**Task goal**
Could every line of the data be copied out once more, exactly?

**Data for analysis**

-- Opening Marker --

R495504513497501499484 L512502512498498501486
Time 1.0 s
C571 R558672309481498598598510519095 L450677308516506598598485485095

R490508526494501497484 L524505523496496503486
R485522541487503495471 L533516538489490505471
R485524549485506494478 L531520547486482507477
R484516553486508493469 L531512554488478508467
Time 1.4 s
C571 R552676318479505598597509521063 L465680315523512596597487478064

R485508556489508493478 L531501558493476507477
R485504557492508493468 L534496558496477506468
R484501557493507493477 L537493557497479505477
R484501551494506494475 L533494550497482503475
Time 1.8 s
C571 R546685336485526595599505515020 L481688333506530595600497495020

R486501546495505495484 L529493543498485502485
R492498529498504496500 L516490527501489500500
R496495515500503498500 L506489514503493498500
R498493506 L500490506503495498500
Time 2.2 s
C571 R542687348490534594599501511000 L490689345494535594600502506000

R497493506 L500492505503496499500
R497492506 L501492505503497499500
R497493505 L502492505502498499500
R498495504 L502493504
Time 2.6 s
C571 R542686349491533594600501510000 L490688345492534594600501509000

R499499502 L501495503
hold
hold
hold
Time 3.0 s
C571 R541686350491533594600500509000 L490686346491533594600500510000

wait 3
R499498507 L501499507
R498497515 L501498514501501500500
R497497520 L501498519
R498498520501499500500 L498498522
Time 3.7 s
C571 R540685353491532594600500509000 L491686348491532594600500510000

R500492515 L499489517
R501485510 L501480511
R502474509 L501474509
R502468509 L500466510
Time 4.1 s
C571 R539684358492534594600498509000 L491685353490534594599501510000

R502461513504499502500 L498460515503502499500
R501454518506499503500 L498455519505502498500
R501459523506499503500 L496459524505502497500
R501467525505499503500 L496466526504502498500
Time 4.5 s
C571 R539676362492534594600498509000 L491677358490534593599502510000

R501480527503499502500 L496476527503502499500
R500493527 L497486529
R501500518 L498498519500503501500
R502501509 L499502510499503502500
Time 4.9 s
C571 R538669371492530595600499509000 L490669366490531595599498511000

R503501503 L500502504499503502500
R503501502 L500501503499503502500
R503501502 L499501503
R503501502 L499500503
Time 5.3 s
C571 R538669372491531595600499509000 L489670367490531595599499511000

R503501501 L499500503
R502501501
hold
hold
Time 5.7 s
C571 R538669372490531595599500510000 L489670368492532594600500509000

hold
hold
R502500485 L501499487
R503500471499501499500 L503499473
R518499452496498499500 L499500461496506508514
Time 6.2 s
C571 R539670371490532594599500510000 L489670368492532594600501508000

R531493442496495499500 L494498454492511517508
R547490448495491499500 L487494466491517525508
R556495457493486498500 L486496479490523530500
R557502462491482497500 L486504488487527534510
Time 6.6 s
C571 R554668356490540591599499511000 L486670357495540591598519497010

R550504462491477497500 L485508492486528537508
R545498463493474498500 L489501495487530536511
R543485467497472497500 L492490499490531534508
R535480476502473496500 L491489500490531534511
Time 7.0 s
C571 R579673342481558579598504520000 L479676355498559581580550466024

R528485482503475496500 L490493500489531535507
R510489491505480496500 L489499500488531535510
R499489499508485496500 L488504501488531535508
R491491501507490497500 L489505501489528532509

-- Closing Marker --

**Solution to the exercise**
R495504513497501499484 L512502512498498501486
Time 1.0 s
C571 R558672309481498598598510519095 L450677308516506598598485485095

R490508526494501497484 L524505523496496503486
R485522541487503495471 L533516538489490505471
R485524549485506494478 L531520547486482507477
R484516553486508493469 L531512554488478508467
Time 1.4 s
C571 R552676318479505598597509521063 L465680315523512596597487478064

R485508556489508493478 L531501558493476507477
R485504557492508493468 L534496558496477506468
R484501557493507493477 L537493557497479505477
R484501551494506494475 L533494550497482503475
Time 1.8 s
C571 R546685336485526595599505515020 L481688333506530595600497495020

R486501546495505495484 L529493543498485502485
R492498529498504496500 L516490527501489500500
R496495515500503498500 L506489514503493498500
R498493506 L500490506503495498500
Time 2.2 s
C571 R542687348490534594599501511000 L490689345494535594600502506000

R497493506 L500492505503496499500
R497492506 L501492505503497499500
R497493505 L502492505502498499500
R498495504 L502493504
Time 2.6 s
C571 R542686349491533594600501510000 L490688345492534594600501509000

R499499502 L501495503
hold
hold
hold
Time 3.0 s
C571 R541686350491533594600500509000 L490686346491533594600500510000

wait 3
R499498507 L501499507
R498497515 L501498514501501500500
R497497520 L501498519
R498498520501499500500 L498498522
Time 3.7 s
C571 R540685353491532594600500509000 L491686348491532594600500510000

R500492515 L499489517
R501485510 L501480511
R502474509 L501474509
R502468509 L500466510
Time 4.1 s
C571 R539684358492534594600498509000 L491685353490534594599501510000

R502461513504499502500 L498460515503502499500
R501454518506499503500 L498455519505502498500
R501459523506499503500 L496459524505502497500
R501467525505499503500 L496466526504502498500
Time 4.5 s
C571 R539676362492534594600498509000 L491677358490534593599502510000

R501480527503499502500 L496476527503502499500
R500493527 L497486529
R501500518 L498498519500503501500
R502501509 L499502510499503502500
Time 4.9 s
C571 R538669371492530595600499509000 L490669366490531595599498511000

R503501503 L500502504499503502500
R503501502 L500501503499503502500
R503501502 L499501503
R503501502 L499500503
Time 5.3 s
C571 R538669372491531595600499509000 L489670367490531595599499511000

R503501501 L499500503
R502501501
hold
hold
Time 5.7 s
C571 R538669372490531595599500510000 L489670368492532594600500509000

hold
hold
R502500485 L501499487
R503500471499501499500 L503499473
R518499452496498499500 L499500461496506508514
Time 6.2 s
C571 R539670371490532594599500510000 L489670368492532594600501508000

R531493442496495499500 L494498454492511517508
R547490448495491499500 L487494466491517525508
R556495457493486498500 L486496479490523530500
R557502462491482497500 L486504488487527534510
Time 6.6 s
C571 R554668356490540591599499511000 L486670357495540591598519497010

R550504462491477497500 L485508492486528537508
R545498463493474498500 L489501495487530536511
R543485467497472497500 L492490499490531534508
R535480476502473496500 L491489500490531534511
Time 7.0 s
C571 R579673342481558579598504520000 L479676355498559581580550466024

R528485482503475496500 L490493500489531535507
R510489491505480496500 L489499500488531535510
R499489499508485496500 L488504501488531535508
R491491501507490497500 L489505501489528532509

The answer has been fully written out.